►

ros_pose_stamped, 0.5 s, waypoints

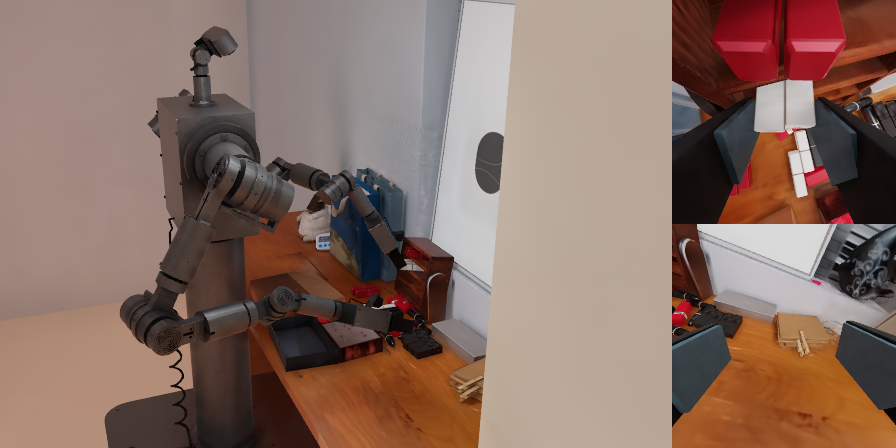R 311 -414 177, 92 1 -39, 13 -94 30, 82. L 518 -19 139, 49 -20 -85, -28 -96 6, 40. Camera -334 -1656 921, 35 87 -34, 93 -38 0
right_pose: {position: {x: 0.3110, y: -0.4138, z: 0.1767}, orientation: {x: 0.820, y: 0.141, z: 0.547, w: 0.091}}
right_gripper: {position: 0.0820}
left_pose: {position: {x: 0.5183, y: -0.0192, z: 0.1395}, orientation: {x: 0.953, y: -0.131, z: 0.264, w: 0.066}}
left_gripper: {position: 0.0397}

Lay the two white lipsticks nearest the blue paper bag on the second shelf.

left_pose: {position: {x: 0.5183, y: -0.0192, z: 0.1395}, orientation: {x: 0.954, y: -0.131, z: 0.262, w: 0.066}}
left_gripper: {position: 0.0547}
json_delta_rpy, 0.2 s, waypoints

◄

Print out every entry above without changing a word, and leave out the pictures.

ros_pose_stamped, 0.5 s, waypoints

R 311 -414 177, 92 1 -39, 13 -94 30, 82. L 518 -19 139, 49 -20 -85, -28 -96 6, 40. Camera -334 -1656 921, 35 87 -34, 93 -38 0
right_pose: {position: {x: 0.3110, y: -0.4138, z: 0.1767}, orientation: {x: 0.820, y: 0.141, z: 0.547, w: 0.091}}
right_gripper: {position: 0.0820}
left_pose: {position: {x: 0.5183, y: -0.0192, z: 0.1395}, orientation: {x: 0.953, y: -0.131, z: 0.264, w: 0.066}}
left_gripper: {position: 0.0397}

Lay the two white lipsticks nearest the blue paper bag on the second shelf.

left_pose: {position: {x: 0.5183, y: -0.0192, z: 0.1395}, orientation: {x: 0.954, y: -0.131, z: 0.262, w: 0.066}}
left_gripper: {position: 0.0547}
json_delta_rpy, 0.2 s, waypoints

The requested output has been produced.